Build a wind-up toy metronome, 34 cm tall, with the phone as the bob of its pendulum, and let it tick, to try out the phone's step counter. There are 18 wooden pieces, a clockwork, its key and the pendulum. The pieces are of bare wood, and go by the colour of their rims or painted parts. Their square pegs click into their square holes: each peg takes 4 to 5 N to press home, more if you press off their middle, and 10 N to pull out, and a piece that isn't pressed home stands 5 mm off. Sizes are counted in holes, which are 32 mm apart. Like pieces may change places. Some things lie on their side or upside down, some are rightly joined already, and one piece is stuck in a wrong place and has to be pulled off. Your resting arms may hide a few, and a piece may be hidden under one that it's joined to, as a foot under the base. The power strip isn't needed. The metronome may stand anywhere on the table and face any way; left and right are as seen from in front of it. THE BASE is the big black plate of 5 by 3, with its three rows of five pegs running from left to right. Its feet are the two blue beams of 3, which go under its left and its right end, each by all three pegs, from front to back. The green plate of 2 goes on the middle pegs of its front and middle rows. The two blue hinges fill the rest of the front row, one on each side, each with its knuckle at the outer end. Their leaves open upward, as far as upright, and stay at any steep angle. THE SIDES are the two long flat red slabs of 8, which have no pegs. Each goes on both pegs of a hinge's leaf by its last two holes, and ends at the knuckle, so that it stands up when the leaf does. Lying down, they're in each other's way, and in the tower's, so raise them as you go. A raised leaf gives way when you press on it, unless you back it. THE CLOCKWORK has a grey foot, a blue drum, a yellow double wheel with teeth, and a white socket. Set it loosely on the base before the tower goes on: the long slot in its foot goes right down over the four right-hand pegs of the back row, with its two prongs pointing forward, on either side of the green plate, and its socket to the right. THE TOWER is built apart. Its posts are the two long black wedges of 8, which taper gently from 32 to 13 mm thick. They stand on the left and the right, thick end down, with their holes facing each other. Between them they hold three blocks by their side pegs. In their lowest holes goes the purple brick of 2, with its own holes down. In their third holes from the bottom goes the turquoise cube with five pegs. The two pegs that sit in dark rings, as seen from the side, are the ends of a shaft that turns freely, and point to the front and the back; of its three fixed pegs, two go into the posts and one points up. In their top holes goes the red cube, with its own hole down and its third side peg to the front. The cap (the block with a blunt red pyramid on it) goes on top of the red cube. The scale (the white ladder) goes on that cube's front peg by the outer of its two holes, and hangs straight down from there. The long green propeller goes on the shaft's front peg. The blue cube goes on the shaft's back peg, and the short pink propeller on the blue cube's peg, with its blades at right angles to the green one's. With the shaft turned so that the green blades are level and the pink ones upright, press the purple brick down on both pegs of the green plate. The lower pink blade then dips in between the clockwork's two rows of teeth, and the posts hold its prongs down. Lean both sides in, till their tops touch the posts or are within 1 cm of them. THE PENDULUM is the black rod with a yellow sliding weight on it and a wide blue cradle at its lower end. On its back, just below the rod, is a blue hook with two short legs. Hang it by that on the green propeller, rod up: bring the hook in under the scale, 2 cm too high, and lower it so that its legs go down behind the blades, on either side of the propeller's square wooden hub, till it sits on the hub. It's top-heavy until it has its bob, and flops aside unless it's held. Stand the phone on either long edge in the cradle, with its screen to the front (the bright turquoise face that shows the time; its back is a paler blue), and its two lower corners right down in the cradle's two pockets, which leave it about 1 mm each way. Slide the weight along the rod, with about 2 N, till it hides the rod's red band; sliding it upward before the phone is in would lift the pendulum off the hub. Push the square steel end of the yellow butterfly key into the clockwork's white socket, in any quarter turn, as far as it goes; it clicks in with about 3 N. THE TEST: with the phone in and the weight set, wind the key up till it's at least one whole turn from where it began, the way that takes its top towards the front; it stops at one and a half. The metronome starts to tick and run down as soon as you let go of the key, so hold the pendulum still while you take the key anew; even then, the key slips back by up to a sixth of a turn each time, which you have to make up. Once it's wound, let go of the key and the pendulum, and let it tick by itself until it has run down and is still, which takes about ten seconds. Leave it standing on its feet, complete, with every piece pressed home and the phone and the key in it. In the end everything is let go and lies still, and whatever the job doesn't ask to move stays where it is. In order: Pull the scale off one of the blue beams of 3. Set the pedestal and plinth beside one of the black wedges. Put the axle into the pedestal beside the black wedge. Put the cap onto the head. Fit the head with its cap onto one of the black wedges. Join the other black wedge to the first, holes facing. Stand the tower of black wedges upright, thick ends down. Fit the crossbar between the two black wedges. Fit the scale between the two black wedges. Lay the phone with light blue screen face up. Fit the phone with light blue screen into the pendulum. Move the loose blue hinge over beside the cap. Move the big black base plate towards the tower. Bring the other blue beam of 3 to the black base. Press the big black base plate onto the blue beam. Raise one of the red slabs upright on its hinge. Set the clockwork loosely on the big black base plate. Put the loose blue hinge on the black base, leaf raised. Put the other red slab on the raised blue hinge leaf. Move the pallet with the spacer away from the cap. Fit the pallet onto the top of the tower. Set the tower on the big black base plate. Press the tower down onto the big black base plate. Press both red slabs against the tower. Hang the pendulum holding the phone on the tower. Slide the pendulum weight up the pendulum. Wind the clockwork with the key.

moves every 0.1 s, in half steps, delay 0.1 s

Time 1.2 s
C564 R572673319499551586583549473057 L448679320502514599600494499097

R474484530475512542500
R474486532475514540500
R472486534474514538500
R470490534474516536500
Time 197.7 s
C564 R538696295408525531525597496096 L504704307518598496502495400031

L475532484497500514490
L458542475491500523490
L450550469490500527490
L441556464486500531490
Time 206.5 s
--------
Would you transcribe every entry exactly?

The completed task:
Build a wind-up toy metronome, 34 cm tall, with the phone as the bob of its pendulum, and let it tick, to try out the phone's step counter. There are 18 wooden pieces, a clockwork, its key and the pendulum. The pieces are of bare wood, and go by the colour of their rims or painted parts. Their square pegs click into their square holes: each peg takes 4 to 5 N to press home, more if you press off their middle, and 10 N to pull out, and a piece that isn't pressed home stands 5 mm off. Sizes are counted in holes, which are 32 mm apart. Like pieces may change places. Some things lie on their side or upside down, some are rightly joined already, and one piece is stuck in a wrong place and has to be pulled off. Your resting arms may hide a few, and a piece may be hidden under one that it's joined to, as a foot under the base. The power strip isn't needed. The metronome may stand anywhere on the table and face any way; left and right are as seen from in front of it. THE BASE is the big black plate of 5 by 3, with its three rows of five pegs running from left to right. Its feet are the two blue beams of 3, which go under its left and its right end, each by all three pegs, from front to back. The green plate of 2 goes on the middle pegs of its front and middle rows. The two blue hinges fill the rest of the front row, one on each side, each with its knuckle at the outer end. Their leaves open upward, as far as upright, and stay at any steep angle. THE SIDES are the two long flat red slabs of 8, which have no pegs. Each goes on both pegs of a hinge's leaf by its last two holes, and ends at the knuckle, so that it stands up when the leaf does. Lying down, they're in each other's way, and in the tower's, so raise them as you go. A raised leaf gives way when you press on it, unless you back it. THE CLOCKWORK has a grey foot, a blue drum, a yellow double wheel with teeth, and a white socket. Set it loosely on the base before the tower goes on: the long slot in its foot goes right down over the four right-hand pegs of the back row, with its two prongs pointing forward, on either side of the green plate, and its socket to the right. THE TOWER is built apart. Its posts are the two long black wedges of 8, which taper gently from 32 to 13 mm thick. They stand on the left and the right, thick end down, with their holes facing each other. Between them they hold three blocks by their side pegs. In their lowest holes goes the purple brick of 2, with its own holes down. In their third holes from the bottom goes the turquoise cube with five pegs. The two pegs that sit in dark rings, as seen from the side, are the ends of a shaft that turns freely, and point to the front and the back; of its three fixed pegs, two go into the posts and one points up. In their top holes goes the red cube, with its own hole down and its third side peg to the front. The cap (the block with a blunt red pyramid on it) goes on top of the red cube. The scale (the white ladder) goes on that cube's front peg by the outer of its two holes, and hangs straight down from there. The long green propeller goes on the shaft's front peg. The blue cube goes on the shaft's back peg, and the short pink propeller on the blue cube's peg, with its blades at right angles to the green one's. With the shaft turned so that the green blades are level and the pink ones upright, press the purple brick down on both pegs of the green plate. The lower pink blade then dips in between the clockwork's two rows of teeth, and the posts hold its prongs down. Lean both sides in, till their tops touch the posts or are within 1 cm of them. THE PENDULUM is the black rod with a yellow sliding weight on it and a wide blue cradle at its lower end. On its back, just below the rod, is a blue hook with two short legs. Hang it by that on the green propeller, rod up: bring the hook in under the scale, 2 cm too high, and lower it so that its legs go down behind the blades, on either side of the propeller's square wooden hub, till it sits on the hub. It's top-heavy until it has its bob, and flops aside unless it's held. Stand the phone on either long edge in the cradle, with its screen to the front (the bright turquoise face that shows the time; its back is a paler blue), and its two lower corners right down in the cradle's two pockets, which leave it about 1 mm each way. Slide the weight along the rod, with about 2 N, till it hides the rod's red band; sliding it upward before the phone is in would lift the pendulum off the hub. Push the square steel end of the yellow butterfly key into the clockwork's white socket, in any quarter turn, as far as it goes; it clicks in with about 3 N. THE TEST: with the phone in and the weight set, wind the key up till it's at least one whole turn from where it began, the way that takes its top towards the front; it stops at one and a half. The metronome starts to tick and run down as soon as you let go of the key, so hold the pendulum still while you take the key anew; even then, the key slips back by up to a sixth of a turn each time, which you have to make up. Once it's wound, let go of the key and the pendulum, and let it tick by itself until it has run down and is still, which takes about ten seconds. Leave it standing on its feet, complete, with every piece pressed home and the phone and the key in it. In the end everything is let go and lies still, and whatever the job doesn't ask to move stays where it is. In order: Pull the scale off one of the blue beams of 3. Set the pedestal and plinth beside one of the black wedges. Put the axle into the pedestal beside the black wedge. Put the cap onto the head. Fit the head with its cap onto one of the black wedges. Join the other black wedge to the first, holes facing. Stand the tower of black wedges upright, thick ends down. Fit the crossbar between the two black wedges. Fit the scale between the two black wedges. Lay the phone with light blue screen face up. Fit the phone with light blue screen into the pendulum. Move the loose blue hinge over beside the cap. Move the big black base plate towards the tower. Bring the other blue beam of 3 to the black base. Press the big black base plate onto the blue beam. Raise one of the red slabs upright on its hinge. Set the clockwork loosely on the big black base plate. Put the loose blue hinge on the black base, leaf raised. Put the other red slab on the raised blue hinge leaf. Move the pallet with the spacer away from the cap. Fit the pallet onto the top of the tower. Set the tower on the big black base plate. Press the tower down onto the big black base plate. Press both red slabs against the tower. Hang the pendulum holding the phone on the tower. Slide the pendulum weight up the pendulum. Wind the clockwork with the key.

moves every 0.1 s, in half steps, delay 0.1 s

Time 1.2 s
C564 R572673319499551586583549473057 L448679320502514599600494499097

R474484530475512542500
R474486532475514540500
R472486534474514538500
R470490534474516536500
Time 197.7 s
C564 R538696295408525531525597496096 L504704307518598496502495400031

L475532484497500514490
L458542475491500523490
L450550469490500527490
L441556464486500531490
Time 206.5 s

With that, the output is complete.